Skargę na aplikację złożyli też członkowie i członkinie Islamskiej Partii Malezji (PAS), a jej zablokowania zażądał członek gabinetu premiera odpowiedzialny za sprawy religijne Ahmad Marzuk Shaary. W niedzielę oświadczenie wydało także ministerstwo edukacji wyższej, zarzucając właścicielowi platformy randkowej rozpowszechnianie nieprawdziwych danych. Tego samego dnia policja poinformowała, że otwiera dochodzenie, po złożeniu przez jedną ze szkół wyższych zawiadomienia o podejrzeniu popełnienia przestępstwa.
Jak poinformowała MCMC, decyzję o blokadzie kontrowersyjnej aplikacji i jej strony internetowej podjęto w poniedziałek na podstawie przepisów o „niewłaściwym użytkowaniu” sieci.

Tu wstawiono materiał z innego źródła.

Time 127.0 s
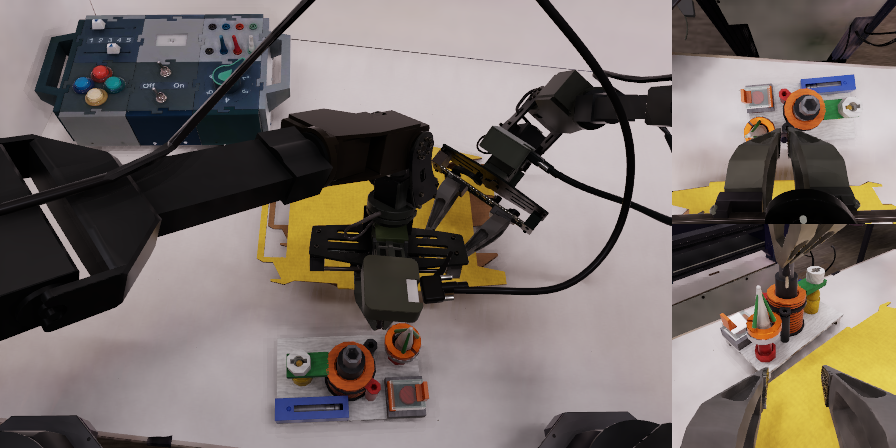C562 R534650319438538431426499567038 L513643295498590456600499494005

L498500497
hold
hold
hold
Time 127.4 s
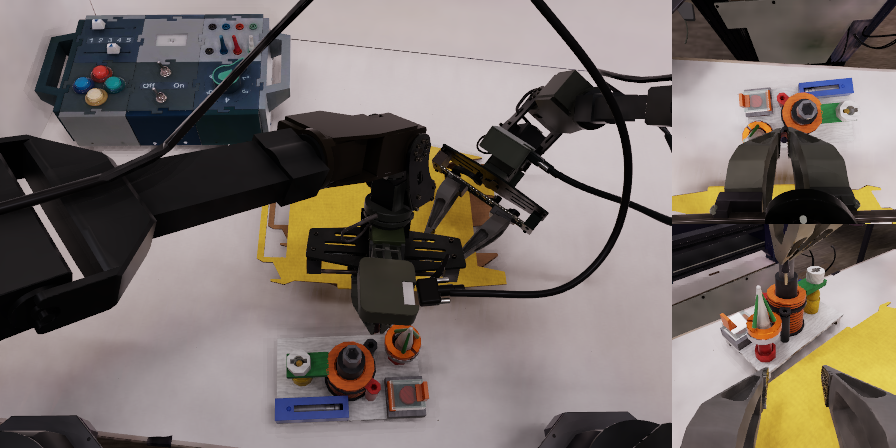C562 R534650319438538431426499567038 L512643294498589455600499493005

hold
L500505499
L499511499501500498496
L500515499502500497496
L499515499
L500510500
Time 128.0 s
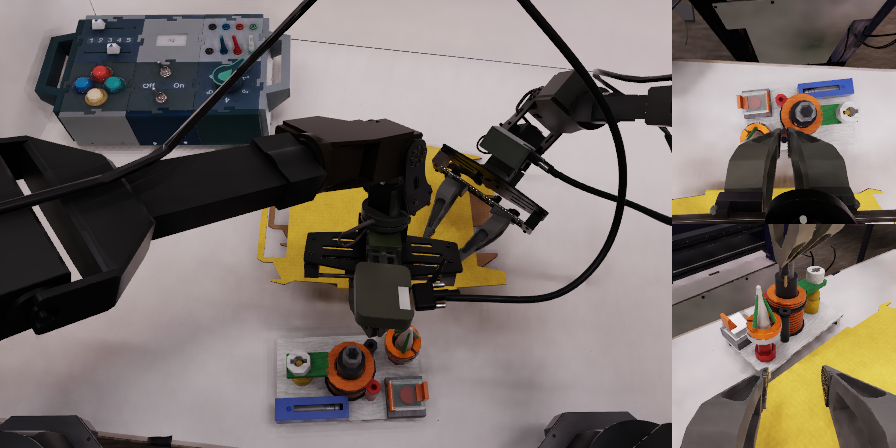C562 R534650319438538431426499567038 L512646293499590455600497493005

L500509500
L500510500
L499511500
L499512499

Malezyjski regulator zapowiedział, że przeciwko właścicielom i użytkownikom platformy mogą zostać podjęte kroki prawne, zaś policja upewni się, czy w związku z jej działaniem nie dochodziło do prostytucji.

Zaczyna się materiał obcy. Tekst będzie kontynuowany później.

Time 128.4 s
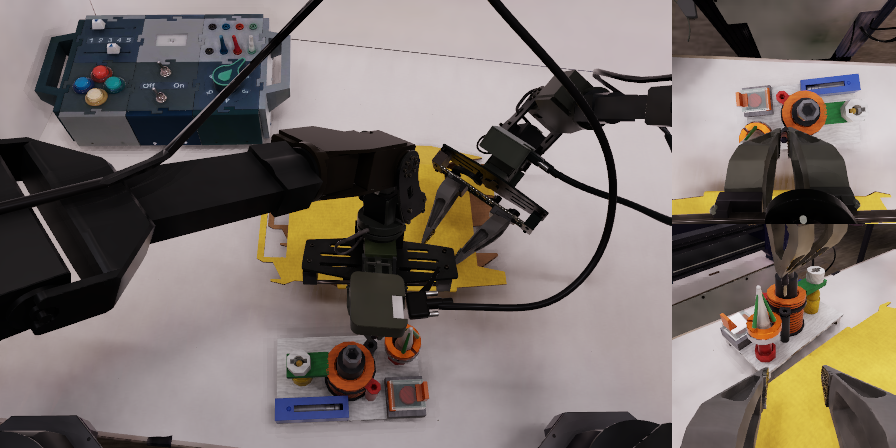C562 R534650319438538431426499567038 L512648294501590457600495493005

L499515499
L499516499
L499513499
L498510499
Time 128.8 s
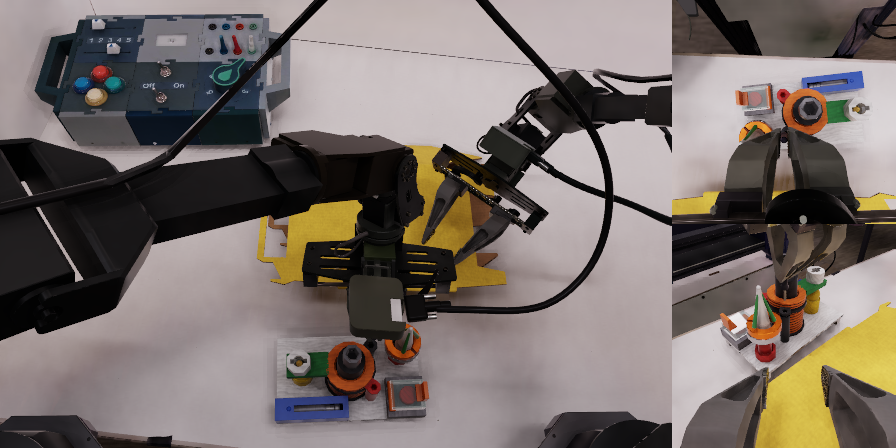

Właściciel Sugarbook od momentu jej pojawienia się na rynku w 2017 roku konsekwentnie stara się pokazać swój produkt jako narzędzie do upodmiotowienia młodych kobiet, sponsorów zaś przedstawia jako pomagających im finansowo mentorów. W czasie najnowszej kampanii promocyjnej jej założyciel Darren Chan sugerował, że jego misją jest pomoc młodym osobom w przetrwaniu trudnych czasów spowolnienia gospodarczego wywołanego przez pandemię, podkreślał wysokie koszty życia i uniwersyteckiego czesnego oraz kredytów studenckich.
Jednak nie wszyscy malezyjscy komentatorzy i internauci uwierzyli w tę narrację. Część z nich zwracała w mediach społecznościowych uwagę, że żadnemu rodzicowi nie przyszłoby do głowy wysłanie dziecka na prywatne studia i proszenie go o ich sfinansowanie poprzez sprzedawanie swojego towarzystwa.

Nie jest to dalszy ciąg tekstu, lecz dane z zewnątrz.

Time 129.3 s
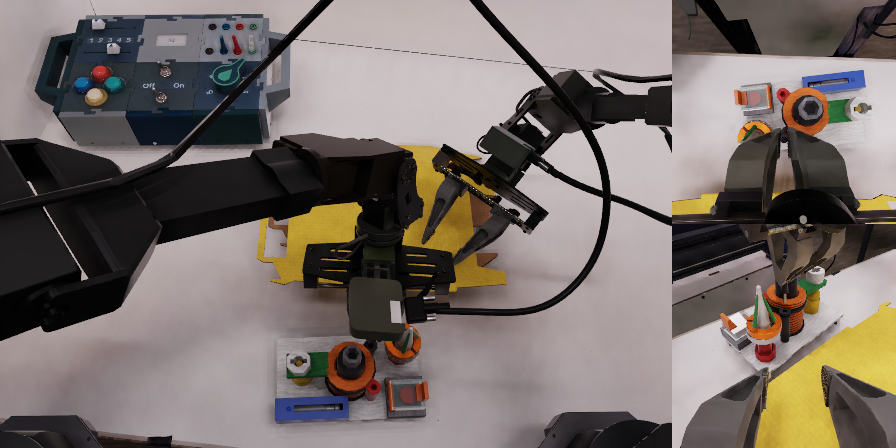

Felietonista dziennika „Star” Asohan Aryaduray zarzucił Chanowi wykorzystywanie niedoświadczonych osób. Jego zdaniem przedsiębiorca podjął „ogromny wysiłek by znormalizować ten wątpliwy biznes, mający za zadanie nakłaniać starszych mężczyzn do płacenia za towarzystwo młodszych kobiet”. „Każda relacja, nawet czysto transakcyjna, w której istnieje drastyczna nierównowaga władzy nieuchronnie łączy się z wyzyskiem” – podkreślił, przekonując, że platformy randkowe do poszukiwania sponsorów nie mają nic wspólnego z upodmiotowieniem kobiet, a stwarzają warunki do ich wykorzystywania.
W sieci zaczęły się pojawiać również posty i memy wyśmiewające decyzję malezyjskiego regulatora. Duża liczba użytkowników Twittera zwróciła uwagę, że podczas gdy platforma umożliwiająca poznawanie się przez dorosłe osoby została zablokowana w ciągu trzech dni, Malezja od lat nie jest w stanie rozwiązać problemu ciągle zdarzających się małżeństw dzieci.
Darren Chan ani jego firma dotąd publicznie nie skomentowali decyzji władz o zdelegalizowaniu aplikacji. Użytkowniczki i użytkownicy otrzymali jednak wiadomość z instrukcją obejścia blokady.
Kontrowersyjna platforma randkowa nie po raz pierwszy stała się obiektem krytyki. Pod koniec 2019 roku urzędnicy ratusza w Kuala Lumpur nakazali usunięcie z ulic jej bilbordów, uznając je za „sprośne”.